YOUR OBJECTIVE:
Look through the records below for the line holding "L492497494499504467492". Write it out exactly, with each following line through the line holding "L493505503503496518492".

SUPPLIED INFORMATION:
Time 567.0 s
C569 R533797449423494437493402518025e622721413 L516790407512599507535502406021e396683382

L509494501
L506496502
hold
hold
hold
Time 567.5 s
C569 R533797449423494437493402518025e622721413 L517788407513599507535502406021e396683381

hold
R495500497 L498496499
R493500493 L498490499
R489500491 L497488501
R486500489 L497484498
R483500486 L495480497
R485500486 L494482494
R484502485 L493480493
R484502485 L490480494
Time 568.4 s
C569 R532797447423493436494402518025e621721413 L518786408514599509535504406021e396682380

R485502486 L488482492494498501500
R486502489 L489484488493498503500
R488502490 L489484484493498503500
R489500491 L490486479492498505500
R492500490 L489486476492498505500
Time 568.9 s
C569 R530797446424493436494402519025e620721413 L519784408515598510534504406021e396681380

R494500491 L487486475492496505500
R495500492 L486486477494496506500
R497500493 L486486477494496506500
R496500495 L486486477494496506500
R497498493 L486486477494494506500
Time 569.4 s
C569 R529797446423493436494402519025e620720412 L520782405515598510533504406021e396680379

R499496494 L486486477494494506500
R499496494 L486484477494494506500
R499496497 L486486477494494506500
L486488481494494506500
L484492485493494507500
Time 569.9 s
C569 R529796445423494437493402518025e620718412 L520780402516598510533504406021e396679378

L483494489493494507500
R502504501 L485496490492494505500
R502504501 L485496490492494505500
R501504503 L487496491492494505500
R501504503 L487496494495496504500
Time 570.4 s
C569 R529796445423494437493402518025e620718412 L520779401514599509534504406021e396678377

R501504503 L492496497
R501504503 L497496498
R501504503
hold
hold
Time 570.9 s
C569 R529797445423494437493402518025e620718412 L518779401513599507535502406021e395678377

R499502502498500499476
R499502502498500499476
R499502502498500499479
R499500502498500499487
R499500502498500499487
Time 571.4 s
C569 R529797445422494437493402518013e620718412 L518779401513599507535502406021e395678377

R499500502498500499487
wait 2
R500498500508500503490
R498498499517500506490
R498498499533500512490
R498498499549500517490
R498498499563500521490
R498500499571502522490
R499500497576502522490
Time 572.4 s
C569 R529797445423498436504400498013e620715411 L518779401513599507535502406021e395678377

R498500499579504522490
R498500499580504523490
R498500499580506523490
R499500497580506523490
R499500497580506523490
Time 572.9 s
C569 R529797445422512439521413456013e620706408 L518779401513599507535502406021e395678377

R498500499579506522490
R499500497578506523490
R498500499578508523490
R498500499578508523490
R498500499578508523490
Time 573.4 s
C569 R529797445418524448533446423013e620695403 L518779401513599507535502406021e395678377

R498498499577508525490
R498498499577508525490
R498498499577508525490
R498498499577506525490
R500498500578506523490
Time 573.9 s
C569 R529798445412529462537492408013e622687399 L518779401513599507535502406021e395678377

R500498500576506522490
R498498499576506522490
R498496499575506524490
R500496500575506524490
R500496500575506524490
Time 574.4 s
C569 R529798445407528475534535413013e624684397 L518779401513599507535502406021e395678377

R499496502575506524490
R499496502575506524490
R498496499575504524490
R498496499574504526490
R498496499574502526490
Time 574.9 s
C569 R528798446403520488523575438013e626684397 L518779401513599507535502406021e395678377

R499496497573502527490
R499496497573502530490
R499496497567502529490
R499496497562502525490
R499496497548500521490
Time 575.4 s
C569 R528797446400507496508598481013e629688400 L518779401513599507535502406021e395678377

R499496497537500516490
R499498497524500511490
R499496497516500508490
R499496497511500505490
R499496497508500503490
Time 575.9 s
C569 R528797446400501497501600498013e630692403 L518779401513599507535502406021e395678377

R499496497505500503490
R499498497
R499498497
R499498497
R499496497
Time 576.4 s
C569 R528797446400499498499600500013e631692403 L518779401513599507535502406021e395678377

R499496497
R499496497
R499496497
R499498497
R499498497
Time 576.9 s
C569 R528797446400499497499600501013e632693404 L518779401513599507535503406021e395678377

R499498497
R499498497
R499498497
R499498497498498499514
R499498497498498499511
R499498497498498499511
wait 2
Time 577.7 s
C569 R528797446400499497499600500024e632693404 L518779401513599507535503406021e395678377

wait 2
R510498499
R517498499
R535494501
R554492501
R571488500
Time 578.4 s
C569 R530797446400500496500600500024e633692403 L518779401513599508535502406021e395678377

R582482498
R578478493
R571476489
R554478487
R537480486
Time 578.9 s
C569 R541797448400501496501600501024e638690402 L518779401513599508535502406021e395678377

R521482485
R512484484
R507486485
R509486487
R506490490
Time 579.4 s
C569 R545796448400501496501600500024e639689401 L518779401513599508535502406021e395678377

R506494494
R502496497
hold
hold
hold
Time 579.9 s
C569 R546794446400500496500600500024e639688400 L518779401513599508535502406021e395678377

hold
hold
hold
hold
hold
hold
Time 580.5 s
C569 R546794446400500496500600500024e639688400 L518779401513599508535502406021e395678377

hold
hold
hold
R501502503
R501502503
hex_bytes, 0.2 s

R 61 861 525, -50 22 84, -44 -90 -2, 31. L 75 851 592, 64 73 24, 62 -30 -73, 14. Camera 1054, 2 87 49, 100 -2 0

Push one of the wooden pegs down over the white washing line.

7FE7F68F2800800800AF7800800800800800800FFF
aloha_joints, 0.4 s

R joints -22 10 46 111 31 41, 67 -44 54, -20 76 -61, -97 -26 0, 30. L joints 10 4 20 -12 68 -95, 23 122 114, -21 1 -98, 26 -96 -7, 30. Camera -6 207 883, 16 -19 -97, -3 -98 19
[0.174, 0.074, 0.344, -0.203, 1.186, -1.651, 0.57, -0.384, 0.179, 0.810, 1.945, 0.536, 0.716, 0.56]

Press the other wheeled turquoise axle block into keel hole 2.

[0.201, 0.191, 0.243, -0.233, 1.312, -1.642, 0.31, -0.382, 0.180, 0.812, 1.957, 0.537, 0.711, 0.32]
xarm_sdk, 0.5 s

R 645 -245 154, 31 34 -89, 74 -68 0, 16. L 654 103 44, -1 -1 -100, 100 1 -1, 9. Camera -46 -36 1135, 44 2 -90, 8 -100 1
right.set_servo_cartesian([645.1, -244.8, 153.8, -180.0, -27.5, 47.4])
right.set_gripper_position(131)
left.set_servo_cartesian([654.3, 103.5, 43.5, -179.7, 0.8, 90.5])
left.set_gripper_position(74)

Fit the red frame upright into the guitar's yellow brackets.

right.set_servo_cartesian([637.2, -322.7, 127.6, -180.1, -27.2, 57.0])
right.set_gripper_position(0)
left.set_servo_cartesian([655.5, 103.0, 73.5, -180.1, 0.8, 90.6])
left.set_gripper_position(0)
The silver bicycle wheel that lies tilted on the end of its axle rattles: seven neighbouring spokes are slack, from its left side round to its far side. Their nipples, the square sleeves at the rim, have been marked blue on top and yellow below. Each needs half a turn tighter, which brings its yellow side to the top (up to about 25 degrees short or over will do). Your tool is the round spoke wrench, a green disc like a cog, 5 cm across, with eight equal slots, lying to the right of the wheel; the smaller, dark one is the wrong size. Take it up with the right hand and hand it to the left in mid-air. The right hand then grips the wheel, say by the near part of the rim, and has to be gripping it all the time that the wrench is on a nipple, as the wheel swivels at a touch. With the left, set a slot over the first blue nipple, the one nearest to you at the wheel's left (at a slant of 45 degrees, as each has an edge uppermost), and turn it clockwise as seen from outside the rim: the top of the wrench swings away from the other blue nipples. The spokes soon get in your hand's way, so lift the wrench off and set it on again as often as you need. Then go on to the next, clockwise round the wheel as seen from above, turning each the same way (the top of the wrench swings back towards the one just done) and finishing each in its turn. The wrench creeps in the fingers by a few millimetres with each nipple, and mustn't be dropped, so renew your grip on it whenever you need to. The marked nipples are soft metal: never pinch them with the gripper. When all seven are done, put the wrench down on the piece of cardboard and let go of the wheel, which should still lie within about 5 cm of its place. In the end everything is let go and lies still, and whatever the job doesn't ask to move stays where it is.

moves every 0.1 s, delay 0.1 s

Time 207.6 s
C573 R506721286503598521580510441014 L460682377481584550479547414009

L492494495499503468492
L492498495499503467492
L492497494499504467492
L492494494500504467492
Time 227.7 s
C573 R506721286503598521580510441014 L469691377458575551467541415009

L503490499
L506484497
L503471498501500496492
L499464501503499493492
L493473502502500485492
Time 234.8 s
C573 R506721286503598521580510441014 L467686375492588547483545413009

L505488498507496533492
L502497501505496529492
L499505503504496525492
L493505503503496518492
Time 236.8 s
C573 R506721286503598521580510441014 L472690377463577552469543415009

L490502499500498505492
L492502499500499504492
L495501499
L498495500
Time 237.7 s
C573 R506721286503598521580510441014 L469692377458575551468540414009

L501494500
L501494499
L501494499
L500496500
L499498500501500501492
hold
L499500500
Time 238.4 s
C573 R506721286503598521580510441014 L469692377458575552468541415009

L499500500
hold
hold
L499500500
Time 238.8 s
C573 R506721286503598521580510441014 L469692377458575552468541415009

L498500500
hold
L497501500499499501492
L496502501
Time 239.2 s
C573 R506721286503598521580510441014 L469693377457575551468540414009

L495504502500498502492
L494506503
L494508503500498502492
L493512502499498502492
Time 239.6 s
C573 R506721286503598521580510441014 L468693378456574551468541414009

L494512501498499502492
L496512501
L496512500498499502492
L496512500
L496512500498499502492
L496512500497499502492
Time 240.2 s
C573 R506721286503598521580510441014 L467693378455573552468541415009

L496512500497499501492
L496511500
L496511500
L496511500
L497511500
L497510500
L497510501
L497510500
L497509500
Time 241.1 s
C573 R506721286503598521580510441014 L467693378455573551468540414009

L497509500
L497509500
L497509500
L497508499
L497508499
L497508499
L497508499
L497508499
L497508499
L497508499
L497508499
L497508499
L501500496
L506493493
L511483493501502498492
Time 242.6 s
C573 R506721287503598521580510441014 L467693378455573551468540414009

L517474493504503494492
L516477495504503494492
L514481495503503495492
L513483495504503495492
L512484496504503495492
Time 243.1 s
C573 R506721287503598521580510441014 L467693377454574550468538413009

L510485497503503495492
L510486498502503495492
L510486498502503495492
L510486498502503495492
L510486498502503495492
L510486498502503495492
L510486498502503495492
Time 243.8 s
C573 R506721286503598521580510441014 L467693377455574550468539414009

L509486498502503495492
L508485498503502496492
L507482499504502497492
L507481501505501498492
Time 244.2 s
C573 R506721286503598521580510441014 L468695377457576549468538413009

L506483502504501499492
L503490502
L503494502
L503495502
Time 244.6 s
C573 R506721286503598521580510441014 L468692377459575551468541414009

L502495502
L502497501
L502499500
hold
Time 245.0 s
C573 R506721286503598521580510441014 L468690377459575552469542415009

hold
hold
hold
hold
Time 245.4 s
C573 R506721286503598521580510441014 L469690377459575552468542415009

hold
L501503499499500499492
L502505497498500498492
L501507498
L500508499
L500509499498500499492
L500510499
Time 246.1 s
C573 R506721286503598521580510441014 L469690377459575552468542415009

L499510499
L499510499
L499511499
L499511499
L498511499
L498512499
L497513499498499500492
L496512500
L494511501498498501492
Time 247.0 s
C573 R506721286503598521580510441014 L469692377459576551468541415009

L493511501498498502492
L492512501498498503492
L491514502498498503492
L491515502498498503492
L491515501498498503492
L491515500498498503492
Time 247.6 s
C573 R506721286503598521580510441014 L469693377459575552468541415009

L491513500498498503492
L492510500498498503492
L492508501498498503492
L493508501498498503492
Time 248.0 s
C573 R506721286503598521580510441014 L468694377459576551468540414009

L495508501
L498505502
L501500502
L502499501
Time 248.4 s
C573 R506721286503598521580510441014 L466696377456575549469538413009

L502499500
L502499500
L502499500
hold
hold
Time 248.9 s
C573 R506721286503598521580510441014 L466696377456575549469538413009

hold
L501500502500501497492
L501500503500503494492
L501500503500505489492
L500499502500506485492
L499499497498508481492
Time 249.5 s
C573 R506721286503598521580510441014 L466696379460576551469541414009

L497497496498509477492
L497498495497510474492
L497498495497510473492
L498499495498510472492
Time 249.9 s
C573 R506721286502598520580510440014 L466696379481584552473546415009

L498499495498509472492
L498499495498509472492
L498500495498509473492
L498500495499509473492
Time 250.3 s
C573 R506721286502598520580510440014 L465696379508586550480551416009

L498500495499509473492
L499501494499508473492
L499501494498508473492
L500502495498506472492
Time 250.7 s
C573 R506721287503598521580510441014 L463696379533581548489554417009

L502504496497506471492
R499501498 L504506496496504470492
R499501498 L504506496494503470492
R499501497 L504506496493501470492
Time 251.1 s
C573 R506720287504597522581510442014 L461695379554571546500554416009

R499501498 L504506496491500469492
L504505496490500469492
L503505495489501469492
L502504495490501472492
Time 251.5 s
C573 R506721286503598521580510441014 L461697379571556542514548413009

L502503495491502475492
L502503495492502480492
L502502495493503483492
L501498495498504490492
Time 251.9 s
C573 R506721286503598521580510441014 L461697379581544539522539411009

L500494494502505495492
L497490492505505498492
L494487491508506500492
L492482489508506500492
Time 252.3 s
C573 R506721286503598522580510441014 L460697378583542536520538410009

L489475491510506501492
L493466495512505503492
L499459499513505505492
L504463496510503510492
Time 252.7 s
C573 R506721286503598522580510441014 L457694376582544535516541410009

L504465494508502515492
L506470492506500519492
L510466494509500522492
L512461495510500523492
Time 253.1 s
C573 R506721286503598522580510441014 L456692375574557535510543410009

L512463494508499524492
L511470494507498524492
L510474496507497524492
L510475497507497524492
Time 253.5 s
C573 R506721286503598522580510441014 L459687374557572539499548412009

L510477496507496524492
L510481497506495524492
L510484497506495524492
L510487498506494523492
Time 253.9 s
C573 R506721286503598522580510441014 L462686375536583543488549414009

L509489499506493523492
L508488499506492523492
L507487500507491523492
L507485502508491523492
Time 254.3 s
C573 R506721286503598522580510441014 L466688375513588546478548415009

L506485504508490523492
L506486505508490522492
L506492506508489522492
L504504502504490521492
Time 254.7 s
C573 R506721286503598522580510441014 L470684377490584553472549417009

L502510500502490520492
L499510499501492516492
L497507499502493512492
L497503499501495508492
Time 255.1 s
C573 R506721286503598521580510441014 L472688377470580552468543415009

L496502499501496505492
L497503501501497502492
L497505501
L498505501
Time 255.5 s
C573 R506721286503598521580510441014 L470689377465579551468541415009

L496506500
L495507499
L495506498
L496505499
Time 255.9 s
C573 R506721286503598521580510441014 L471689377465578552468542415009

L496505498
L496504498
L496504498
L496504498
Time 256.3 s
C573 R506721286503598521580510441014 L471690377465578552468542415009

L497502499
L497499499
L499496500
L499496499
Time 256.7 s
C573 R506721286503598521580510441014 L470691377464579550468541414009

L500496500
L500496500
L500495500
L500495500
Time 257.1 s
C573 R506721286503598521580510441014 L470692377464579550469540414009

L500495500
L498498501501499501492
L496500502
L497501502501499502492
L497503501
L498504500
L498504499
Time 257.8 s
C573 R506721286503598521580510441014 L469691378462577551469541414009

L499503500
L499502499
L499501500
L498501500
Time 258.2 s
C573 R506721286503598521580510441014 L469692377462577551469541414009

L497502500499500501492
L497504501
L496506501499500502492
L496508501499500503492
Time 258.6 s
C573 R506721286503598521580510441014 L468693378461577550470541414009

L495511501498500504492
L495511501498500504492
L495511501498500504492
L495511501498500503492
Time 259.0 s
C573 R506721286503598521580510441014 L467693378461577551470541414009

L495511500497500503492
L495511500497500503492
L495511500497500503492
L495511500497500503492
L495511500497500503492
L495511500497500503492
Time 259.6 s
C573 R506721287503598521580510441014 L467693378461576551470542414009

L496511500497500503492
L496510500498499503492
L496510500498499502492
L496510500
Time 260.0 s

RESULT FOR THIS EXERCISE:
L492497494499504467492
L492494494500504467492
Time 227.7 s
C573 R506721286503598521580510441014 L469691377458575551467541415009

L503490499
L506484497
L503471498501500496492
L499464501503499493492
L493473502502500485492
Time 234.8 s
C573 R506721286503598521580510441014 L467686375492588547483545413009

L505488498507496533492
L502497501505496529492
L499505503504496525492
L493505503503496518492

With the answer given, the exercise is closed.